MCP servers can return image, audio, resource-link, or embedded-resource content alongside (or instead of) text. yottacode’s v1 bridge passes text content through verbatim; non-text blocks are replaced with explicit placeholder markers like [image omitted: image/png, 1024 bytes — yottacode v1 tools-only bridge passes text only]. The model sees the marker and learns the call succeeded but the data wasn’t text — far safer than receiving a silent empty string and retrying or hallucinating.

If a server uses MCP’s structuredContent field (typed JSON output) without populating content, the bridge JSON-marshals the structured payload as a fallback so it isn’t lost.

Full multi-modal passthrough (image / audio bytes forwarded to a vision-capable model adapter) is deferred to a follow-up wedge.

What yottacode does NOT track

Caution

yottacode’s checkpoints (/checkpoints, Esc Esc) can’t snapshot or restore MCP-driven changes (databases, external APIs, filesystem-via-server) — same limitation as run_bash. Use the underlying system’s own rollback (transactions, git, etc.).

MCP tools mutate state outside yottacode’s file model (databases, external APIs, filesystem-via-server). yottacode’s checkpoint system (/checkpoints, Esc Esc) cannot snapshot or restore MCP-driven changes — same limitation as run_bash. If you need rollback, use the underlying system’s own mechanisms (database transactions, git, etc.).

Running a server

Most servers are published to npm — run them with npx (no install step):

[[mcp_servers]]
name    = "filesystem"
command = "npx"
args    = ["-y", "@modelcontextprotocol/server-filesystem", "/home/me/workspace"]

Curated test servers

Useful starting points; each is published as an npx-runnable npm package.

ServerArgsExercises
@modelcontextprotocol/server-filesystem-y ... /path/to/workspaceStdio baseline, mixed read/write, approval modal on writes.
@modelcontextprotocol/server-memory-y ...Stateful subprocess for the session lifetime.
@modelcontextprotocol/server-fetch-y ...One read-only tool, minimal-server conformance.
@modelcontextprotocol/server-sqlite-y ... /path/to/test.dbMutation approval against a local file resource.

Subprocess cleanup on hard exit

On a graceful yottacode shutdown (TUI quits, Ctrl+C handled), MCP subprocesses receive a shutdown notification, then SIGTERM with a 3s grace, then SIGKILL. On Linux, yottacode also sets PR_SET_PDEATHSIG = SIGTERM so the kernel signals the children automatically if yottacode itself dies ungracefully (SIGKILL, panic, crash).
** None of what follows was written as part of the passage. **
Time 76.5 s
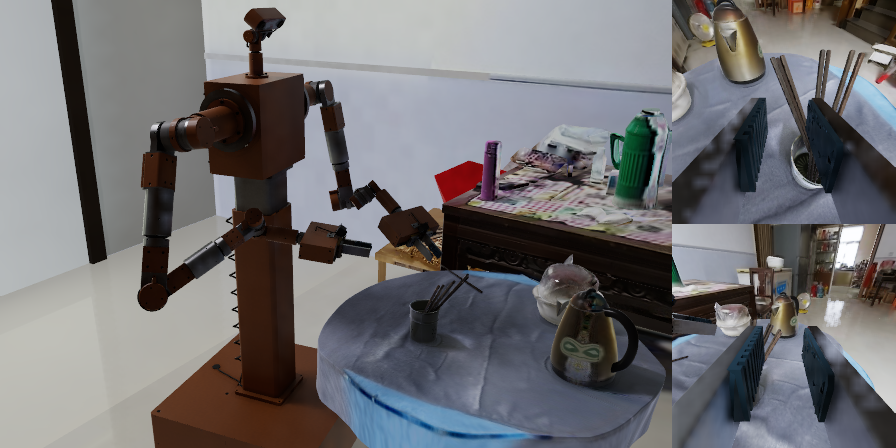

On macOS and BSD there’s no equivalent prctl in the Go stdlib — an ungraceful yottacode exit on those platforms can leave MCP subprocesses parented to launchd / init. ps/pgrep + kill is the manual cleanup path there.

Troubleshooting

  • command not found at session start. yottacode resolves command via PATH. Use an absolute path if the binary lives elsewhere.
  • Server crashes during init. Check /mcp logs <name> for the stderr — npm install errors, missing env vars, or bad args show up there.
  • Tool appears in /mcp but the model never calls it. The schema may be malformed; yottacode passes it through verbatim, and some models refuse tools they can’t parse. Re-check the server’s tools/list output.
  • Stale tools after editing config. Use /mcp restart <name> to reload from the originally-loaded config, or restart the yottacode session to pick up config.toml changes from disk.